On May 2, Fossum signed a minor league contract with the New York Yankees, making his first start for the Triple-A Scranton/Wilkes-Barre Yankees that day. On June 24, Fossum opted out of his contract and became a free agent.

On July 3, Fossum signed a minor league contract with the Chicago Cubs.

=== Hanshin Tigers (2010) ===
Fossum pitched for the Hansin Tigers of Nippon Professional Baseball in 2010, going 2–5 with a 5.72 ERA in 12 starts.

===New York Mets (second stint) (2011)===
On February 9, 2011, Fossum signed a contract with the New York Mets. He pitched in 9 games in Triple-A.

===Baltimore Orioles (2012)===
On February 2, 2012, Fossum signed a minor league contract with the Baltimore Orioles. He was released on April 16.

===Lancaster Barnstormers (2015)===
On May 19, 2015, after three years out of baseball, Fossum signed with the Lancaster Barnstormers of the Atlantic League of Professional Baseball. In two starts for Lancaster, he had an 0–1 record and 4.91 ERA with 4 strikeouts across 3 2/3 innings pitched. He became a free agent following the season.

==Pitching style==

Fossum threw three different overhand curveballs. The first curveball was a tight-rotating 1–7 curveball with a velocity in the low to mid 70s, but a pitch that Fossum struggles to throw effectively over the plate for strikes and at times remains too flat. The second curveball was also a 1–7 pitch, has a moderate break while clocking in between 65 and 70 MPH, and he could effectively throw for strikes. The third curveball was a 12–6 curveball with a large break, making it difficult to hit. While the pitch was a very effective pitch for him, often landing for strikes or causing popouts, he regulated the pitch as a change-of-pace pitch to prevent batters from becoming used to it. Fossum dubbed this pitch the "Fossum flip", and it was a form of an eephus pitch. He also had a decent fastball in the 88–92 mph range and a changeup that while effective, did not drop as well as the average changeup. Fossum was also a good fielder and has an above-average pickoff move.

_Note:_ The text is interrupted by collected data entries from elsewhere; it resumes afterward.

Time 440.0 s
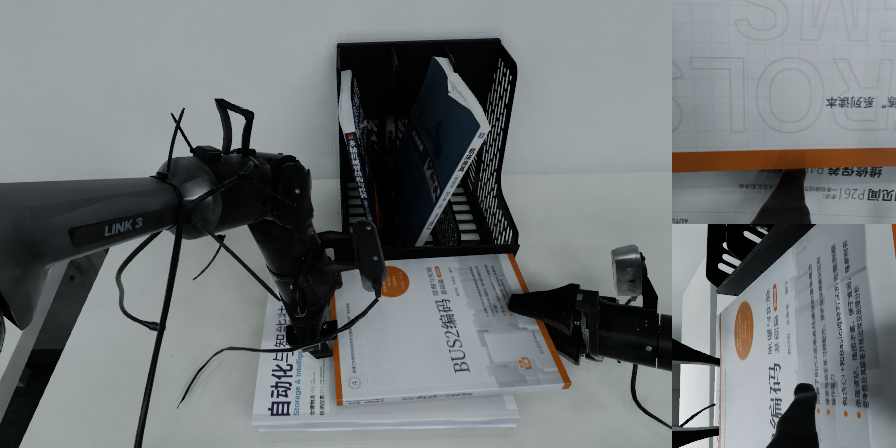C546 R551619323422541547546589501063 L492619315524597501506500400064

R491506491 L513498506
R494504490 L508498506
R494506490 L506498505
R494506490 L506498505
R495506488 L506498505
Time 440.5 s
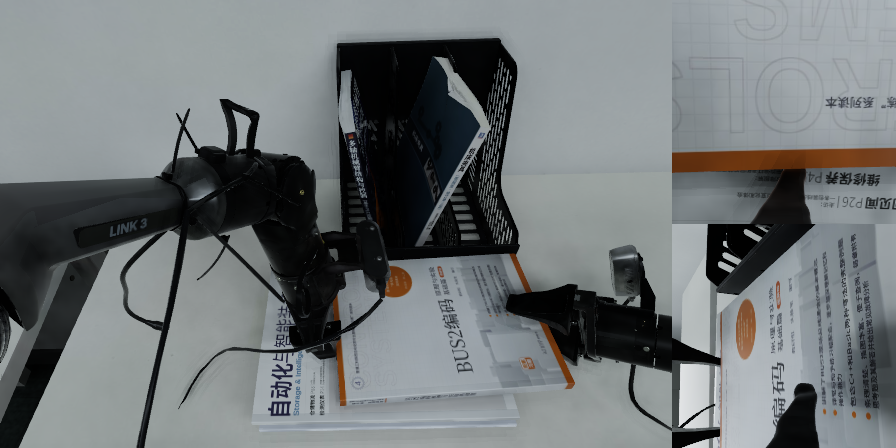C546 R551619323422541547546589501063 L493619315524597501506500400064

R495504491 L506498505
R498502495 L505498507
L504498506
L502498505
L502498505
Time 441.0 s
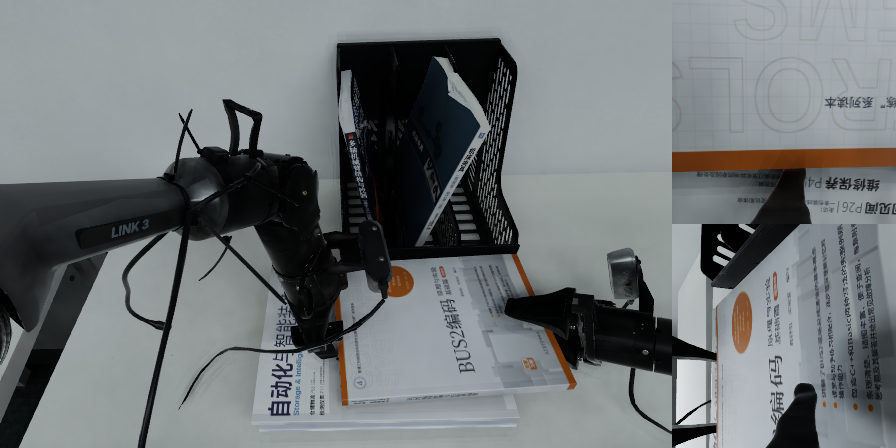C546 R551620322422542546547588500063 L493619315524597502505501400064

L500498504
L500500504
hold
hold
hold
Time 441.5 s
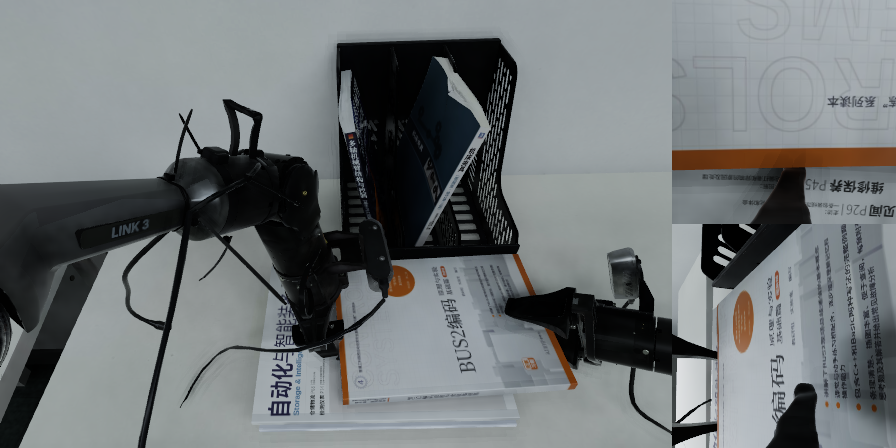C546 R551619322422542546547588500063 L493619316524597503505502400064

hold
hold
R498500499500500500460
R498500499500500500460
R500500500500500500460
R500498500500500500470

Fossum's biggest knock was his stamina. Weighing in at 160 lbs, Fossum had a somewhat violent throwing style and was injured a few times in his career. In 2004, he missed the first five weeks of the season with a sore elbow, and near the end of the 2005 season his effectiveness was reduced, which he and manager Lou Piniella attributed to lower back pain. For a relief pitcher, Fossum was also very good at holding runners on base. In 2004, baserunners managed to steal 15 bases out of 23 attempts (a 65.2% success rate), and in 2005, only 10 base stealers out of 14 attempts were successful (a 71.4% rate). The league averages in those seasons were 69% and 70% respectively, but relievers tend to allow higher rates than starters.
==Personal life==
Fossum is married and has three children.